Researchers at the University of Maryland, along with collaborators from the National Institute of Standards and Technology (NIST), have developed a theoretical model that demonstrates how to shape and stretch graphene to create a powerful, adjustable and sustainable magnetic force. This discovery could also be a major step in understanding how electrons move in extremely high magnetic fields.
Graphene's electrons react to stretching or straining by behaving as if they are in a strong magnetic field. This so-called pseudomagnetic effect could open up new possibilities in graphene electronics, but so far, researchers have only been able to induce limited pseudofields that are far from to realizing in practice. However, Maryland researchers may have explained how to shape a graphene ribbon so that simply pulling its two ends produces a uniform pseudomagnetic field.The team is confident that they will soon be able to transition their theoretical model to a design reality.
The researchers found that the graphene sheet needed to not only be stretched, but that the sheet must also be shaped in a specific way - a simple rectangle or square of graphene, when stretched, would not create a pseudomagnetic field. A tapered shape of graphene, like a trapezoid or pennant, however, reacts by producing a strain that steadily increases along the length of the ribbon, and this constant strain gradient gives a uniform, and controllable, pseudomagnetic field. Furthermore, the more strain applied to the material, the greater the magnetic force.

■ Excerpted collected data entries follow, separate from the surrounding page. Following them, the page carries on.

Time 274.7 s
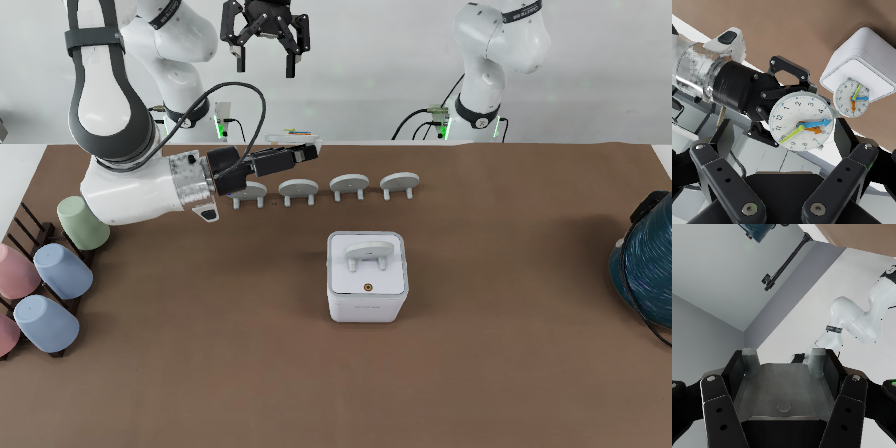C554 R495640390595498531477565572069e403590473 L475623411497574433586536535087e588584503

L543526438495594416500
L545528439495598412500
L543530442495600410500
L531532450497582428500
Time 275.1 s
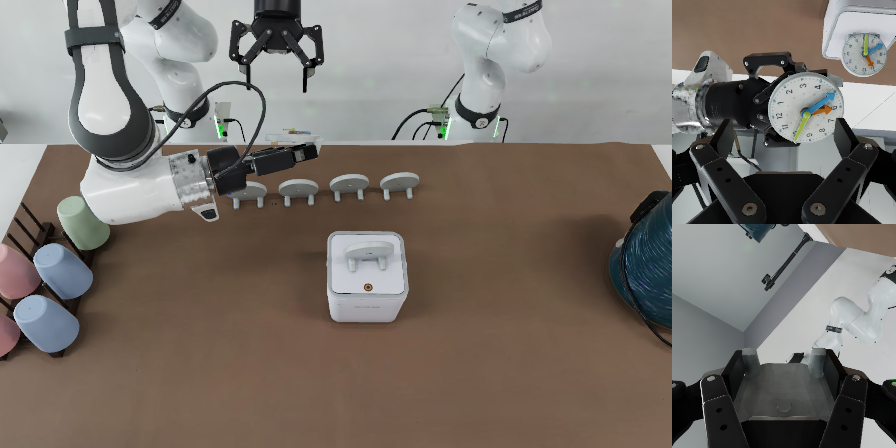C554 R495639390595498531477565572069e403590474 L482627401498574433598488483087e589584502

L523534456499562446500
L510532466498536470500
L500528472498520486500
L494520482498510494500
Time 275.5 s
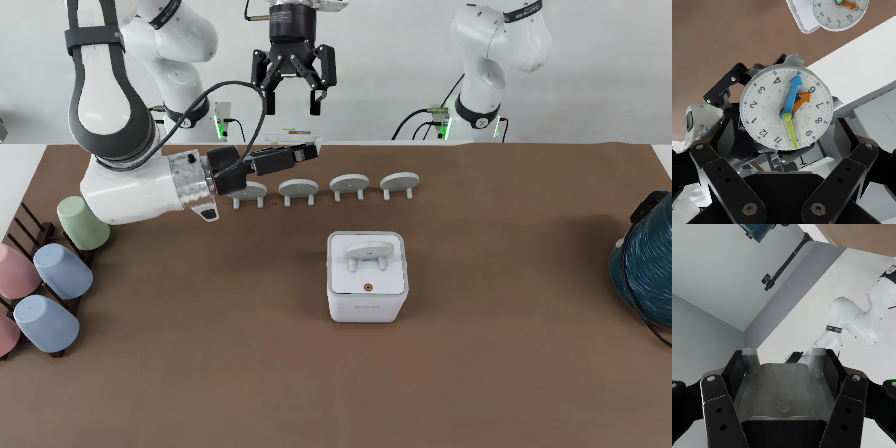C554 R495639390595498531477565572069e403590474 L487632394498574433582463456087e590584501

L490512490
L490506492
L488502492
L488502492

The team's model, which was verified across three computational models, predicts a tunable field magnitude from zero to 200 Tesla.

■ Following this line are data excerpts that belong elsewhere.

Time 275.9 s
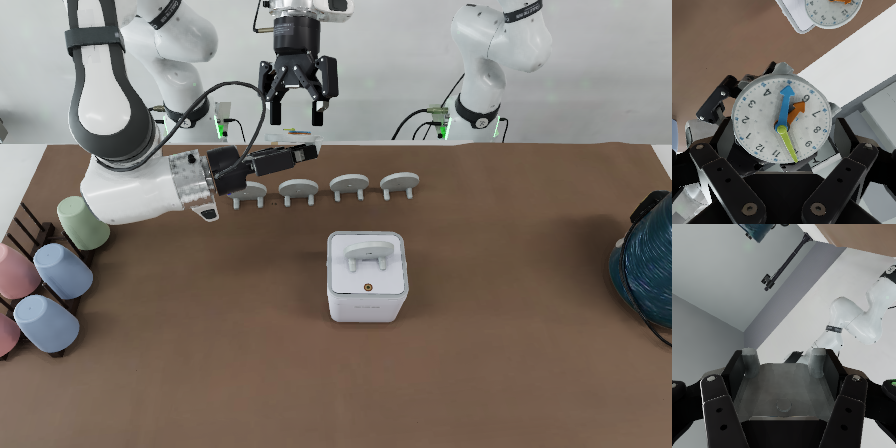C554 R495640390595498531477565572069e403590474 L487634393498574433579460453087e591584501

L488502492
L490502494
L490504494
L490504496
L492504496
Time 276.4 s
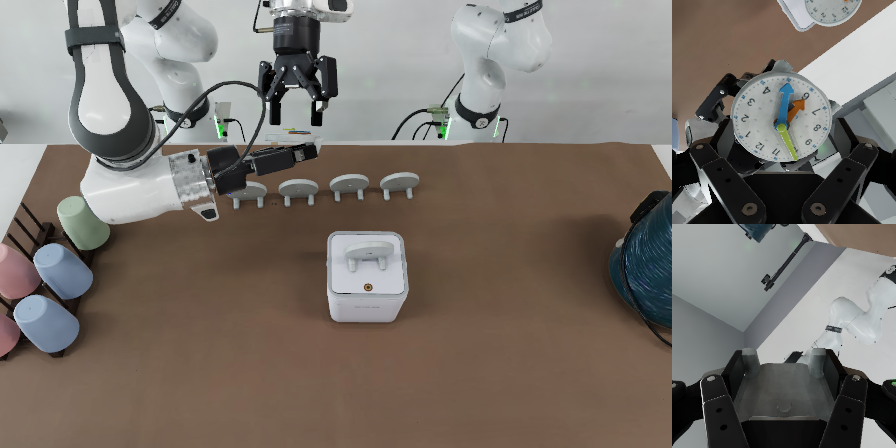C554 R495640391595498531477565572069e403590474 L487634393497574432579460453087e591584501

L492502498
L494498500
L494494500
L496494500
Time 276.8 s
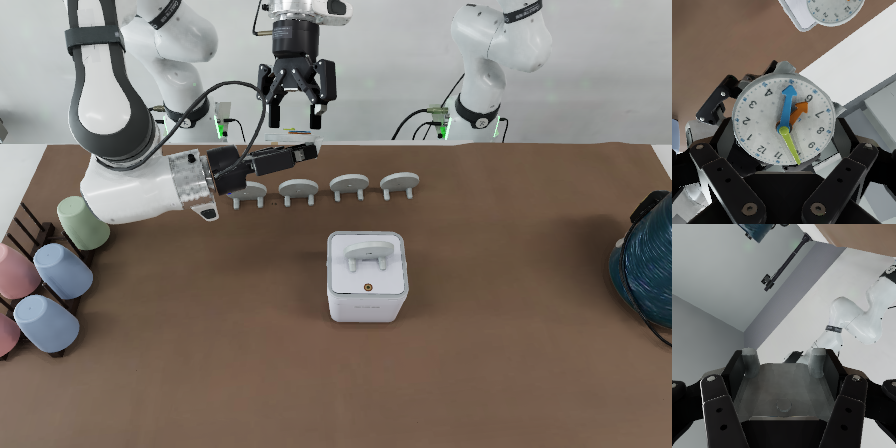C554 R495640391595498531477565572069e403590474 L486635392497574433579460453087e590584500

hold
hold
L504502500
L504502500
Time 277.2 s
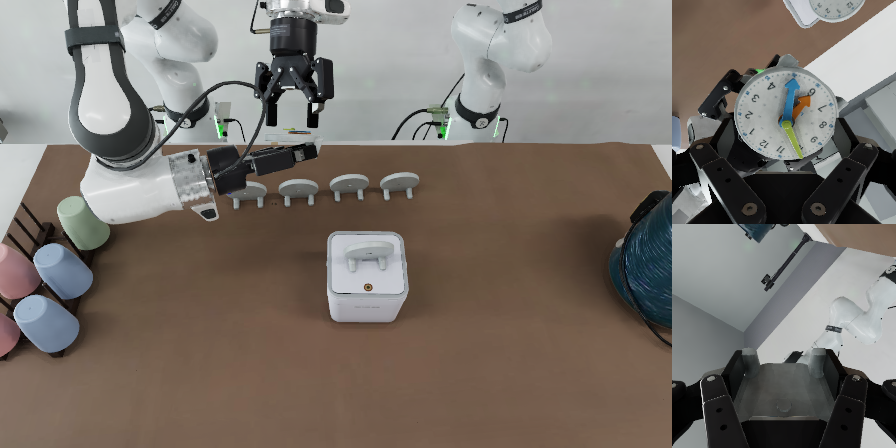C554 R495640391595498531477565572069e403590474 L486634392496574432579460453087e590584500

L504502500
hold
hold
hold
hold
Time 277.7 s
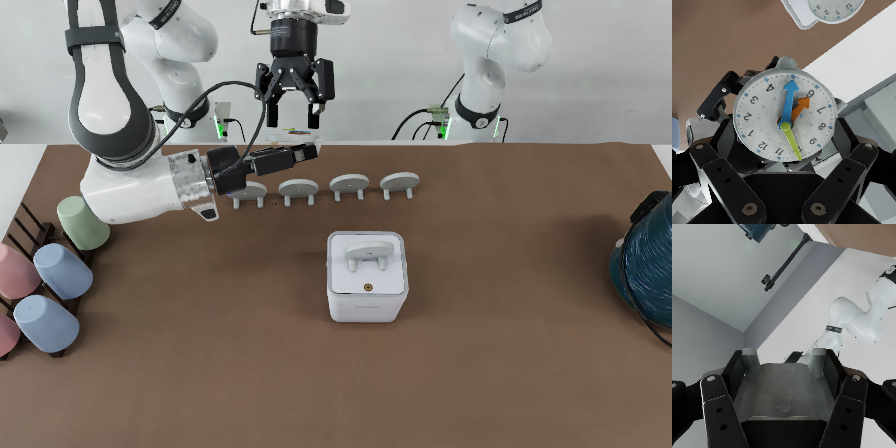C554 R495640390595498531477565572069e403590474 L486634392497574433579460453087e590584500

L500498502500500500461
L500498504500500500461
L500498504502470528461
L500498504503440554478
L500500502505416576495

This type of controlled pseudomagnetic field open the door to new ways of studying the motion of electrons in a controllable high magnetic field. Currently, there is no sustainable method for generating magnetic fields of this magnitude. The induced fields – if made more spatially uniform – could potentially enable new concepts of electronics, such as "valleytronics," in which electrons separate between different valleys in the graphene band structure.